こもれびの外の春
「お花見ですか?」
思わず聞き返すと、にしひがしの佐東さんはにこにこと頷いた。
「今度のショートケアはお花見に行こうと思ってるの。ちょうど来週頃が見頃だと思うから」
お花見。
その単語だけで、頭の中に薄いピンク色が広がる。
「ショートケアって、外に行くこともあるんですね」
部屋の中でワークをする場所だと思っていた。
テーブルとホワイトボードと、観葉植物。
それがショートケアの全部だと。
「たまにね。プラネタリウムとか見に行ったり、鎌倉散策をしたこともあるのよ」
鎌倉。
遠足みたいだ、と思う。
「もちろん、参加は自由よ。人が多いのが不安なら、室内プログラムに残ってもいいし」
“自由”。
その言葉に少しだけ安心する。
外に出る。
みんなで歩く。
桜を見る。
想像するだけで、少し胸がざわつく。
歩くスピードを合わせられるだろうか。
会話に入れなかったらどうしよう。
疲れてしまったらどうしよう。
でも同時に、桜を“ひとりで”じゃなく見るという選択肢があることに、驚いている自分もいる。
ここ数年、季節はただ過ぎていくだけだった。
咲いた、散った、暑い、寒い。
それだけ。
「外に出るのも、リハビリのひとつなの。
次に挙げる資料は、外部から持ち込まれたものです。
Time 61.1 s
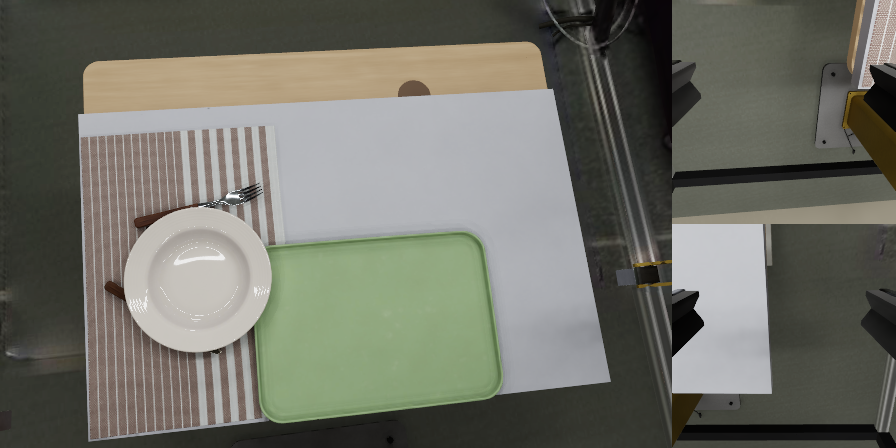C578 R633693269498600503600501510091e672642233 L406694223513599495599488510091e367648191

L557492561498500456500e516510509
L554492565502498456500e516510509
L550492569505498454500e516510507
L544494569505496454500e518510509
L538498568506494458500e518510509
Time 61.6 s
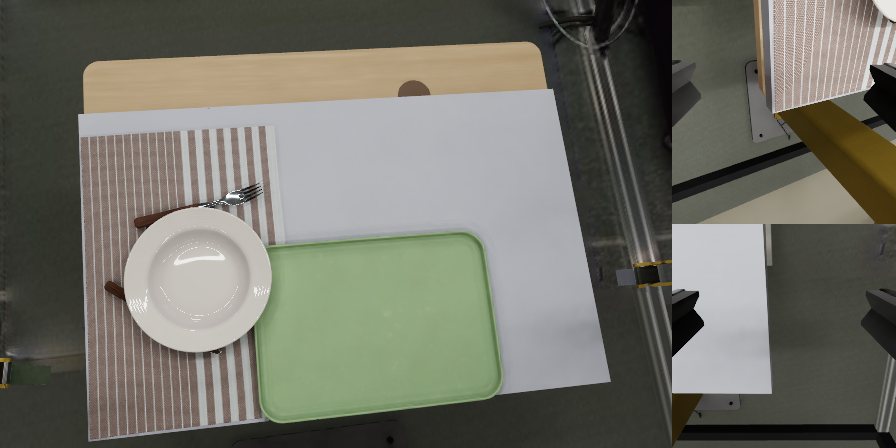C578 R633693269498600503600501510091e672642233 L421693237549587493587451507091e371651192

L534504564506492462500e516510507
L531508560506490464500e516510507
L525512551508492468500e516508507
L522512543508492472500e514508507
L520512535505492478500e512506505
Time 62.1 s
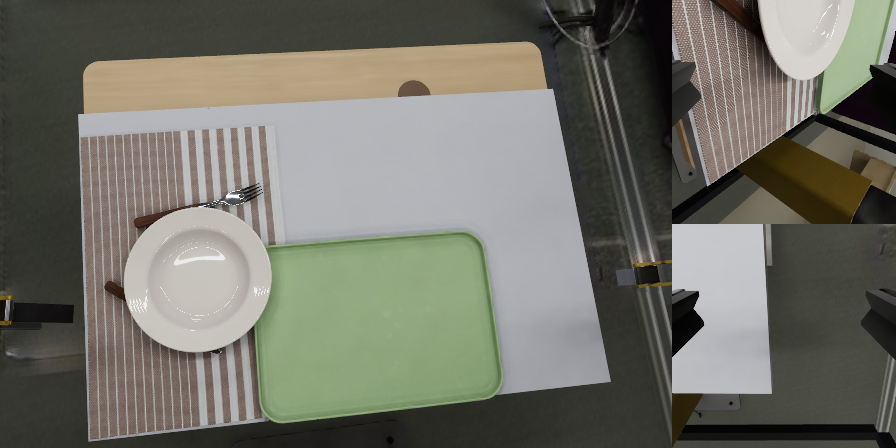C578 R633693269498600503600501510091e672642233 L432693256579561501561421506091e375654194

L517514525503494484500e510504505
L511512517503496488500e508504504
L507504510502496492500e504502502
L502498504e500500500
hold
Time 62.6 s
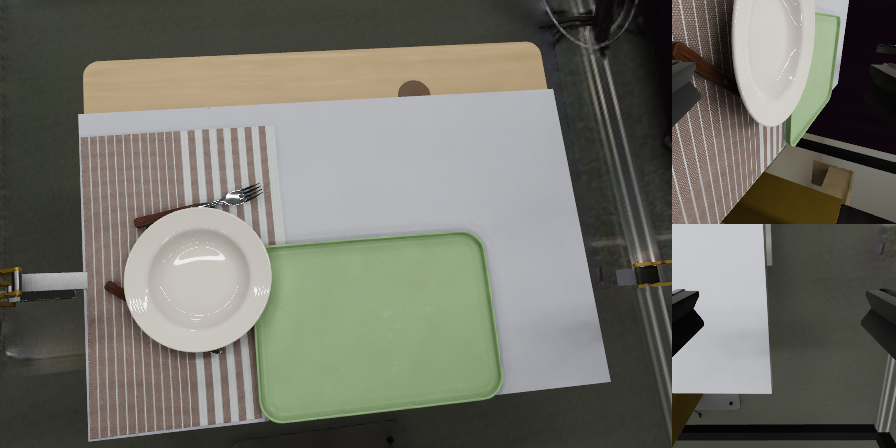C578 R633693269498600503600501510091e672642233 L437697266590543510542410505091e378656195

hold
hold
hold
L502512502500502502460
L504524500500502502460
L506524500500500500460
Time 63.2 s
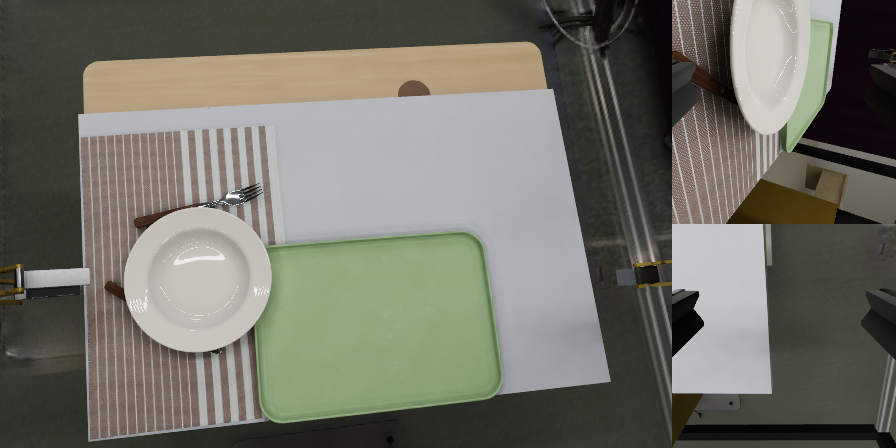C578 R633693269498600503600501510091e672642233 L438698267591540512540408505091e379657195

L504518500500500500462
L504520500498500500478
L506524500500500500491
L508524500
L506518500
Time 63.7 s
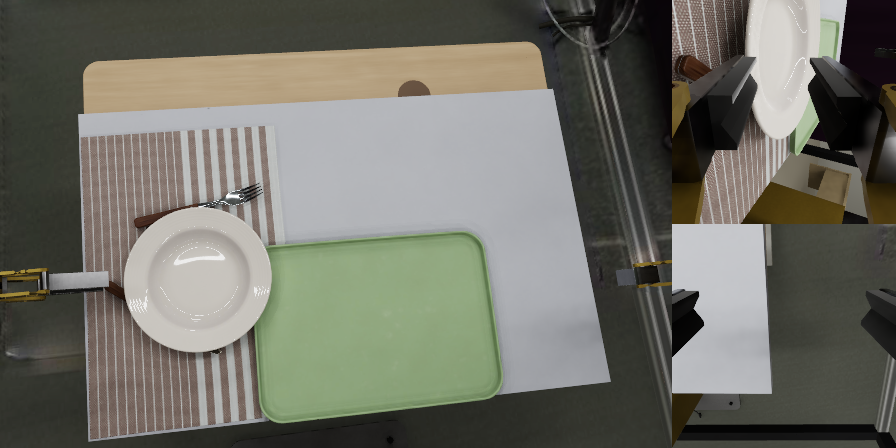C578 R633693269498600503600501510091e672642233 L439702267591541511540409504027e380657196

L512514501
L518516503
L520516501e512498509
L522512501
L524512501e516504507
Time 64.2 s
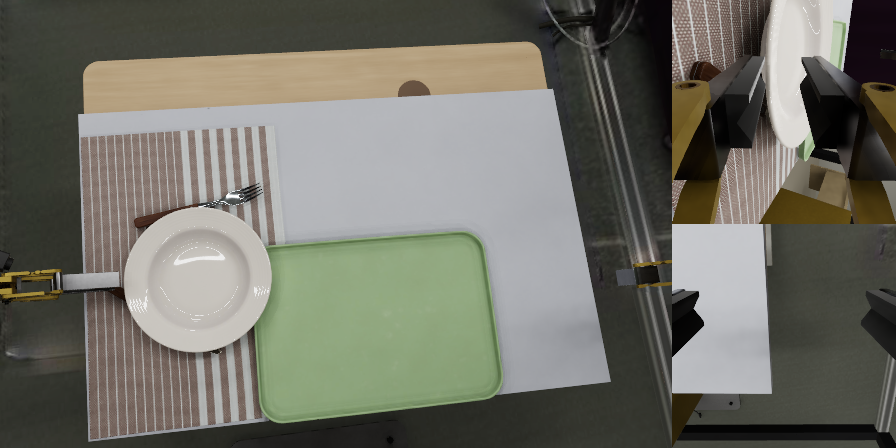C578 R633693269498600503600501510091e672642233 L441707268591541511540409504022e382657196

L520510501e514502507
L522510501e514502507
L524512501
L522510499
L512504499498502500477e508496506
春だなあって感じることも、大事だから」
佐東さんは、そう言って笑った。
春だなあ、と感じること。
そんなことまで、リハビリに含まれるんだ。
私は少しだけ考えてから、言った。
「……行けそうだったら、行ってみたいです」
満開の自信はない。
不安も、きっとついてくる。
でも、こもれびの外にある光を、一度くらいは見てみたいと思った。